Calculate the mass of copper and volume of oxygen (at 25°c and 760mmHg) that would be produced by passing a current of 0.5A through a CuSO4 solution b/n Pt electrodes for 3 hours

To calculate the mass of copper produced, we need to use Faraday’s law of electrolysis.

The equation for the production of copper in the electrolysis of copper sulfate is:

Cu^2+ (aq) + 2e^- → Cu (s)

The balanced equation shows that for every 2 moles of electrons passed, 1 mole of copper is produced.

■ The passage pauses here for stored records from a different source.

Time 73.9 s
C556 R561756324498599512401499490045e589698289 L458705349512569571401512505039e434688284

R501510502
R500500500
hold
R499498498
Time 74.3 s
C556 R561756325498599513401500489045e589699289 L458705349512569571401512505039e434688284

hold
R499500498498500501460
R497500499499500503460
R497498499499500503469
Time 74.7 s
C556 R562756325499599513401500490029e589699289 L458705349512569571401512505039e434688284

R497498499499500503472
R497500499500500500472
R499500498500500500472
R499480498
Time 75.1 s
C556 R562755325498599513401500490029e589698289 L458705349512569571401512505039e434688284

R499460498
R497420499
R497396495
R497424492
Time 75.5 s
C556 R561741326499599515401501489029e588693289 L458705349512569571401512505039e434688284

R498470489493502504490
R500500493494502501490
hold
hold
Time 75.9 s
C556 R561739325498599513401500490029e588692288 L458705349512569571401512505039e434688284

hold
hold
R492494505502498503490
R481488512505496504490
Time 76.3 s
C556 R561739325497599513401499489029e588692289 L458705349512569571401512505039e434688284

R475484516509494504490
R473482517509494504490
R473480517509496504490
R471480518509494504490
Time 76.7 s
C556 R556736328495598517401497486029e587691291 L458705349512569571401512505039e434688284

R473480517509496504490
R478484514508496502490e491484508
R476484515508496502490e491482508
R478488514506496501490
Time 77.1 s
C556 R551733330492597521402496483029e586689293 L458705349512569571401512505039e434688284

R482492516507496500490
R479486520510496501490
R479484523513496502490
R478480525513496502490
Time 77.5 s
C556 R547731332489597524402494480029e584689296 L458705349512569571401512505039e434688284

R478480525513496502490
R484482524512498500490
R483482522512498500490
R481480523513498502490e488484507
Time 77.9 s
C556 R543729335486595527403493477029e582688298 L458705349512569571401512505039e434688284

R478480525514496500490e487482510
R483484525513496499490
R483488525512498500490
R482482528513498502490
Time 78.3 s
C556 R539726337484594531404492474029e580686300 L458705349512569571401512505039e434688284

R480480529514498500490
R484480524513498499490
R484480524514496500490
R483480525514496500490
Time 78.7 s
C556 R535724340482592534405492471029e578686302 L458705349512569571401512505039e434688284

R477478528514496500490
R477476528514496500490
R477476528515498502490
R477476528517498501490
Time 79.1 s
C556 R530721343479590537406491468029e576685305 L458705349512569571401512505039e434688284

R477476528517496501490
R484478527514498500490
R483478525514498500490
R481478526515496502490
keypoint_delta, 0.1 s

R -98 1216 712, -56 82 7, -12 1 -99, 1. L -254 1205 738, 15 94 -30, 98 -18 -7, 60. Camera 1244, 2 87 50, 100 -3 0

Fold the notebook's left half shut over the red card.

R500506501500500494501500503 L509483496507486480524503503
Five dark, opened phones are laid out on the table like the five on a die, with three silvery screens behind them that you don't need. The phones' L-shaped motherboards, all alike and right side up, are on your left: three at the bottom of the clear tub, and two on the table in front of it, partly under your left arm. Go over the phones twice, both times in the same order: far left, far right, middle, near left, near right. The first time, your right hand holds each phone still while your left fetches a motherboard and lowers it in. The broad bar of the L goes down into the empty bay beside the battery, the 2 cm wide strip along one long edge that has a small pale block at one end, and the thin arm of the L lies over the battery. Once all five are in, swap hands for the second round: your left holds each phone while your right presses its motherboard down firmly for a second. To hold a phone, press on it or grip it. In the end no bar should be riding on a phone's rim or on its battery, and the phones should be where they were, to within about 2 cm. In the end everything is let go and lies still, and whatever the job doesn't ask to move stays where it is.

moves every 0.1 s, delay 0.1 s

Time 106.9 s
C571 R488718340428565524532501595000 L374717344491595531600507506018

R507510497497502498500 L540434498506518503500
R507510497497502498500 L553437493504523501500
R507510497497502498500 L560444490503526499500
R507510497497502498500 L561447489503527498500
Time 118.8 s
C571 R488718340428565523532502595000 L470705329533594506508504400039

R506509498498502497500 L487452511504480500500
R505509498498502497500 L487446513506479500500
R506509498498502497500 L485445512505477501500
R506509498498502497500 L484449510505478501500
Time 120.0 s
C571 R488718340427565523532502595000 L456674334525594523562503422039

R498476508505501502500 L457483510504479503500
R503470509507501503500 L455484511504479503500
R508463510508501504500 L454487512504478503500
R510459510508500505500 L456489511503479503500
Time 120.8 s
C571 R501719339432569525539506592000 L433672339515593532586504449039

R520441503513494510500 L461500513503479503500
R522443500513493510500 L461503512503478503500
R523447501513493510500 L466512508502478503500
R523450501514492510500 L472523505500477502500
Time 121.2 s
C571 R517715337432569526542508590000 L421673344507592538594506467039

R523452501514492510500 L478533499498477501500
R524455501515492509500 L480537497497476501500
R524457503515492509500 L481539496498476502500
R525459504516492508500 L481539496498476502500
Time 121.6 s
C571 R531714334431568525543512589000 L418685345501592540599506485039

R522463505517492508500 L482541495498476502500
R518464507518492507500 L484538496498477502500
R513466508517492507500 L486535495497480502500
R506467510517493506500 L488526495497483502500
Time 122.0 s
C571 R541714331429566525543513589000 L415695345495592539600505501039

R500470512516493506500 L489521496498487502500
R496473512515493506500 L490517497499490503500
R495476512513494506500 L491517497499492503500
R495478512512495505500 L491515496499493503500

Step 1: Calculate the number of moles of electrons passed.

Given:
Current = 0.5 A
Time = 3 hours = 3 × 60 × 60 seconds = 10,800 seconds
1 Faraday (F) of electrical charge = 96,500 C/mol e^-

Using the formula:
Charge (Coulombs) = Current (Amperes) × Time (seconds)

Charge = 0.5 A × 10,800 seconds = 5,400 C

Number of moles of electrons = Charge (Coulombs) / Faraday's constant
Number of moles of electrons = 5,400 C / 96,500 C/mol e^-
Number of moles of electrons = 0.05598 moles of electrons

Step 2: Calculate the number of moles of copper produced.

According to the balanced equation, for every 2 moles of electrons, 1 mole of copper is produced.

Number of moles of copper = (0.05598 moles of electrons) / (2 moles of electrons/mole of copper)
Number of moles of copper = 0.02799 moles of copper

Step 3: Calculate the mass of copper produced.

Given:
Molar mass of copper (Cu) = 63.55 g/mol

Mass of copper = Number of moles of copper × Molar mass of copper
Mass of copper = 0.02799 moles × 63.55 g/mol
Mass of copper = 1.78 g (rounded to two decimal places)

Therefore, the mass of copper produced by passing a current of 0.5 A through a CuSO4 solution for 3 hours would be approximately 1.78 grams.

Now, let's calculate the volume of oxygen produced.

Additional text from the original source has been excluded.